Barbara Crawford Thompson (c. 1831–1912) was a Scottish woman who, as a teenaged girl, survived a shipwreck in the Torres Strait Islands of Australia and spent five years living with the local Kaurareg people. She was possibly the sole survivor of the November 1844 wreck of the cutter America, which ran onto Madjii Reef at Horn Island in Endeavour Strait near Cape York, Queensland.

==Early life==
She was born Barbara Crawford in Dundee, Scotland. She emigrated with her family to New South Wales on the immigrant ship John Barry which reached Sydney on 13 July 1837. The occupation of her father Charles Crawford was given as tinsmith.

==Shipwreck==
At the time of the shipwreck, Barbara Crawford Thompson had lived for twenty months in Brisbane with her lover Captain William Thompson as his de facto wife. The cutter America left Moreton Bay to salvage whale oil from the wreck of a whaler lost on the Bampton Shoal. Thompson is presumed to have died while trying to swim ashore after his cutter wrecked on a reef. Barbara survived and was rescued by Torres Strait Islanders. She was taken in by one of the clan leaders (buwai gizumabaigalai) of the Kaurareg people who believed that Barbara was the returned spirit (markai) of his recently deceased daughter.

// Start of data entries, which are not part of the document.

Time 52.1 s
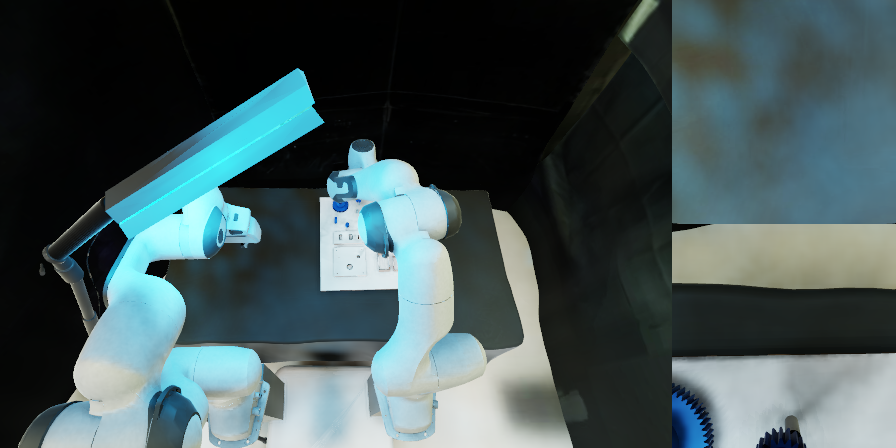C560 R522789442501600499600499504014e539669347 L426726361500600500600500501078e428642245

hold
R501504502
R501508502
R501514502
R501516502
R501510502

Barbara lived on Prince of Wales Island (Muralug) for five years and was called "Gioma" or "Giom" by her adopted family.

==Rescue==
On 16 October 1849, Barbara/Gioma managed to make contact with the British survey ship HMS Rattlesnake at Evans Bay near Cape York, and left with the ship. The Rattlesnakes artist, Oswald Walters Brierly, made detailed notes of her stay with the Kaurareg. Rattlesnake moored back in Sydney in February 1850, and Thompson was reunited with her family.

Little is known about her later life. It is believed she remarried at least once and died in 1912.

==Books==
Thompson's story is fictionalised in the 1947 book Isles of Despair by Ion Idriess.

Raymond J. Warren documents the events in the book Wildflower: The Barbara Crawford Thompson Story.